Celiac.com 07/25/2011 - Celiac disease, according to estimates, affects approximately three million Americans and as of yet, 97% haven't been correctly diagnosed. As staggering as these statistics are, celiac disease remains largely poorly understood by the medical community. It's no wonder, given its lack of research as compared with other autoimmune disorders. However, there is research being actively conducted in the U.S. and internationally in a quest to understand the pathogenesis, or the cause and development of the disease.

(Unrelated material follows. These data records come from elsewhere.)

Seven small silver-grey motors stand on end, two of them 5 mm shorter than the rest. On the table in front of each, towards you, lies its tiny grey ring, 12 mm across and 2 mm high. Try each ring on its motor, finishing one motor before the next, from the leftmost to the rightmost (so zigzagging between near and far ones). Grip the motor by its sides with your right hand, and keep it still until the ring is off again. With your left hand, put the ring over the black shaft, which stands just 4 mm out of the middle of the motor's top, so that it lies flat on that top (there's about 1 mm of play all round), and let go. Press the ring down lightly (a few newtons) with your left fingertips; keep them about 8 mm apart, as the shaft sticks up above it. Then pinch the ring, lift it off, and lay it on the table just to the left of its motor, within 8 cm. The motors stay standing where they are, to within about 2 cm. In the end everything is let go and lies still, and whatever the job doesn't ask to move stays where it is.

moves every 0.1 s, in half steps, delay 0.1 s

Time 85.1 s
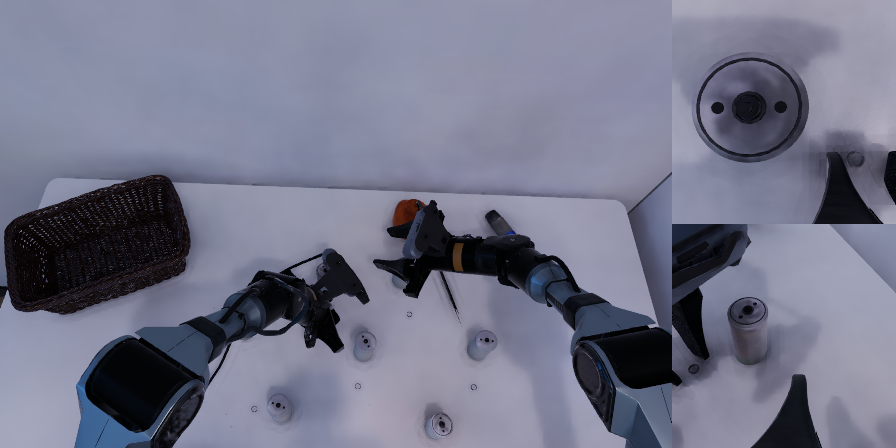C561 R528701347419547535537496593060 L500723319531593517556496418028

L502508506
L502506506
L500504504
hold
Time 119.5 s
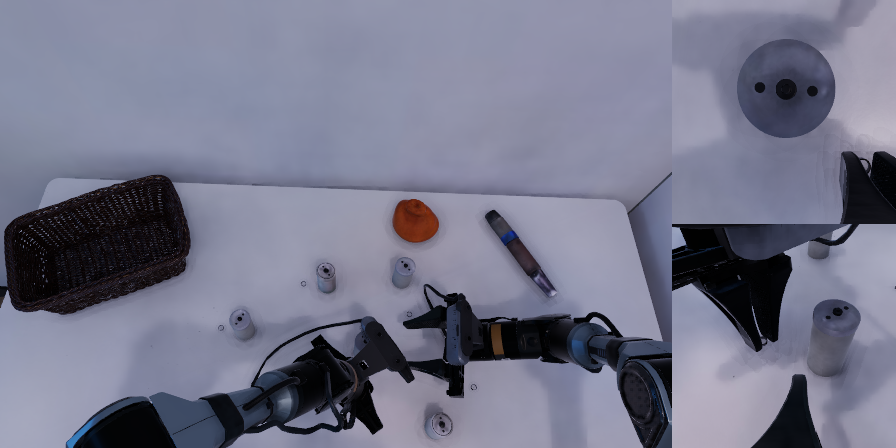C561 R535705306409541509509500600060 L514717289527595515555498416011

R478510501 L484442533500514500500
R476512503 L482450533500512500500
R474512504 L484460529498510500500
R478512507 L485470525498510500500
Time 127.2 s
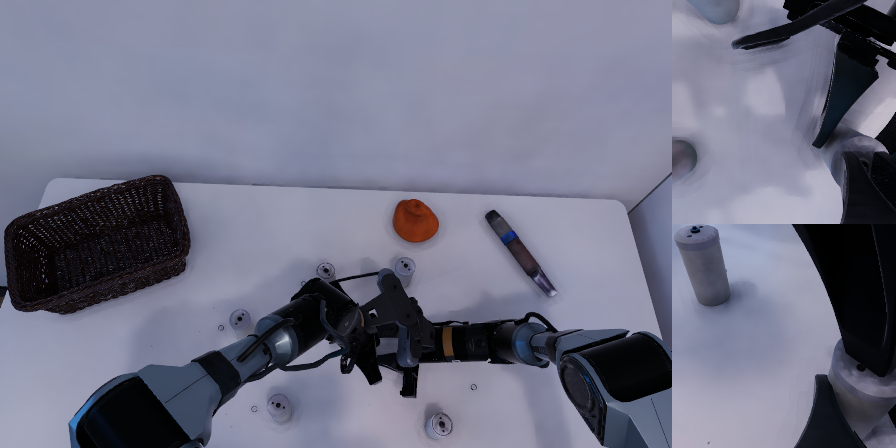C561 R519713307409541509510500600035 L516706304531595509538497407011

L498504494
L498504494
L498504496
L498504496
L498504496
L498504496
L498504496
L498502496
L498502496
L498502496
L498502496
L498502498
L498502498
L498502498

With this information, more about celiac disease, diagnosis, prevention, and treatment can come to light.
According to the Canadian Celiac Association (CCA), the pathogenesis of celiac disease consists of three factors: "genetic, environment and immunologic." With regard to genetics, the CCA points out that more than 97% of celiac patients have the genetic markers HLA DQ2 and/or HLA DQ8. Celiac disease is now known to be a hereditary disease. The Canadian Celiac Association tells us that "first-degree and to a lesser extent second-degree relatives are at higher risk of having unrecognized celiac disease."

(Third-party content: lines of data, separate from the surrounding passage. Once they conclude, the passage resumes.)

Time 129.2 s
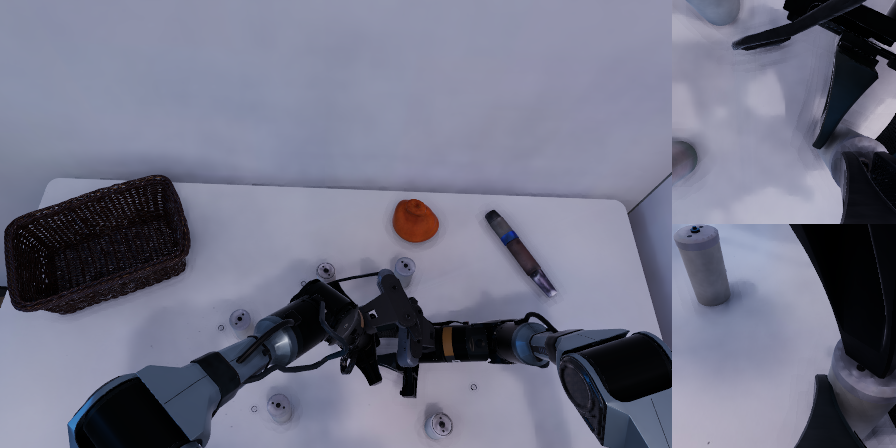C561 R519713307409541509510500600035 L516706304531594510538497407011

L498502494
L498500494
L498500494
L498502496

In his article, "Surprises from Celiac Disease," published in Scientific American, Dr. Fasano describes a different triad of factors involved in the pathogenesis of the disease. The first two factors are the ‘'trigger" of gluten, which sets off the immune response, and the genetic predisposition, as previously described. Fasano proposes that "other genes are likely to be involved as well, but these additional culprits may differ from person to person."
The third factor, according to Fasano's research is an "unusually permeable gut." In fact, the author proposes that these three factors also underlie the pathogenesis of other autoimmune diseases, with of course triggers and genetic elements unique to those particular diseases. Fasano tells us that most non-celiacs have "tight junctions [that] 'glue' intestinal cells together." On the other hand, in celiac patients, these links come apart, resulting in a small intestine from which pieces of gluten leak into the tissue and stimulate a response from immune cells. Fasano's research regarding this third factor of pathogenesis offers hope of new prevention and treatment methods. He says, "Treatments that reduced leakiness could potentially ease not only celiac disease but also other autoimmune disorders involving unusually permeable intestines."

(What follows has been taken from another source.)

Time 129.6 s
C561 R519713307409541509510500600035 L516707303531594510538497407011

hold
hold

This research into the leaky gut of celiacs can explain a question that has been perplexing researchers regarding the disease's pathogenesis: Why do some people not develop celiac disease until later in life? According to Dr. Fasano, this issue could be associated with the microbes in the digestive tract. The microbicrobial population varies among individuals and groups and even over the course of one's life.
"Apparently they can also influence which genes in their hosts are active at any given time," he says. "Hence, a person whose immune system has managed to tolerate gluten for many years might suddenly lose tolerance if the microbiome changes in a way that causes formerly quiet susceptibility genes to become active." Should this prove true, we may be able to prevent or treat celiac disease with probiotics.
A better understanding of the pathogenesis of celiac disease is certainly needed, but as of yet, researchers seem to be on their way to developing a full picture of what is involved in the origin and onset of the disease. By raising awareness and allocating more funding to celiac pathogenesis research, we may find ourselves with the ability to delay or even prevent the disease or with a new treatment option.